Artificial Intelligence and its Research Domains
There are five different research domains in Artificial Intelligence. Let’s go through them one by one.
1.Expert system design:
The expert systems are the computer applications developed to solve complex problems in a particular domain, at the level of extra-ordinary human intelligence and expertise. Expert system design comprises AI problem solving methods like uninformed Search, informed search and adversarial Search. It also deals with development of knowledge reasoning capability into an intelligent agent based on prepositional logic and first order logic. As discussed in SkillVille blog on “Expert System”, Pneumoconiosis X-Ray Diagnosis Expert System (PXDES) is an expert system which is used to diagnose Lung diseases. It takes our lunge picture from the upper side of the body which looks like the shadow. The shadow is used to determine the type and degree of lung cancer.
2. Machine Learning
Account record tracking, identifying account closure before occurrence of the same, tracking spending pattern of the customer and with so many other ways machine learning helping banking and finance sector with lots of potential. Machine learning is an application of Artificial Intelligence (AI) that provides systems the ability to automatically learn and improve from experience without being explicitly programmed. This program focuses on the development of computer programs that can access data and use it to learn for themselves.
3. Deep Learning
AI system that helps robots to learn from demonstrative actions is been developed by Nvidia researchers. Robots which works as Housekeeper and performs actions based on AI inputs from several sources are common enough. Like human brains process actions based on past experiences and sensory inputs, deep-learning infrastructures help robots execute tasks depending on varying AI opinions. Deep Learning is a subfield of machine learning concerned with algorithms inspired by the structure and function of the brain called artificial neural networks.

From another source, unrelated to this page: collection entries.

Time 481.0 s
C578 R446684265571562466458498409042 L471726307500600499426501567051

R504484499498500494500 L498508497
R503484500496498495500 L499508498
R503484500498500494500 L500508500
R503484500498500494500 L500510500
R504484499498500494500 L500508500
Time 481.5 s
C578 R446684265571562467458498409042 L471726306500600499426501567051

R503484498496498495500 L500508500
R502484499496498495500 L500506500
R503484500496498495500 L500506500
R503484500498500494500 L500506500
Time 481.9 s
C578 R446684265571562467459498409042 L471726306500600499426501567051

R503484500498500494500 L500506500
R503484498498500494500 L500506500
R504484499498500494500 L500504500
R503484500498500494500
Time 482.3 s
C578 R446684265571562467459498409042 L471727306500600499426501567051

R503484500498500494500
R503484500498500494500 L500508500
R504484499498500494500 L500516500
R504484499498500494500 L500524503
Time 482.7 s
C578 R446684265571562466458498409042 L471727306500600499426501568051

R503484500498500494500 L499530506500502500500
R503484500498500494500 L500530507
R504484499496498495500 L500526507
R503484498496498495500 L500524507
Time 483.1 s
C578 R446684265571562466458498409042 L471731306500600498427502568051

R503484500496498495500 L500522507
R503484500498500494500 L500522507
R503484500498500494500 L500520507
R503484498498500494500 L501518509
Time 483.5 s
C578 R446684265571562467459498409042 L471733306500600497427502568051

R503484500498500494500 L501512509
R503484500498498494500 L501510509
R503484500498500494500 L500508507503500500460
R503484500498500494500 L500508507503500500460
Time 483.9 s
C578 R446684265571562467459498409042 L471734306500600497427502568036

4. Natural Language Processing
All of us use Skype for long distance audio-visual communication. Skype translator uses AI for on the fly translation to interpret live speech in real time across number of languages. Without language barriers, people can communicate using the language they are comfortable with, which will in turn speed up a range of businesses processes. Natural Language Processing is a sub-field of Artificial Intelligencewhich is focused on enabling computers to understand and process human languages, to get computers closer to a human-level understanding of language. Computers don’t yet have the same intuitive understanding of natural language that humans do. They can’t really understand what the language is really trying to say. In a nutshell, a computer can’t read between the lines. NLP makes it really happen.
Google and Nest labs an alphabet owned company developed an image which shows “clustered” pattern of about 30,000 patents from 2004 to 2014 that were filled by thousands of companies containing technologies that overlap with Google and Nest. Coding is a fun but creating models through that code is even more challenging and interesting too. Data visualization uses algorithms to create images from data so humans can understand and respond to that data more effectively.
Artificial Intelligence (AI) is estimated to pave way for close to 2.3 million opportunities by the year 2020.These automated roots of robotics have grown with tremendous speed with the five branches and have produced a fruit of artificial Intelligence. The sky is the only limit of growth for this AI tree. So start climbing any of the branches and you will definitely enter into the world of opportunities.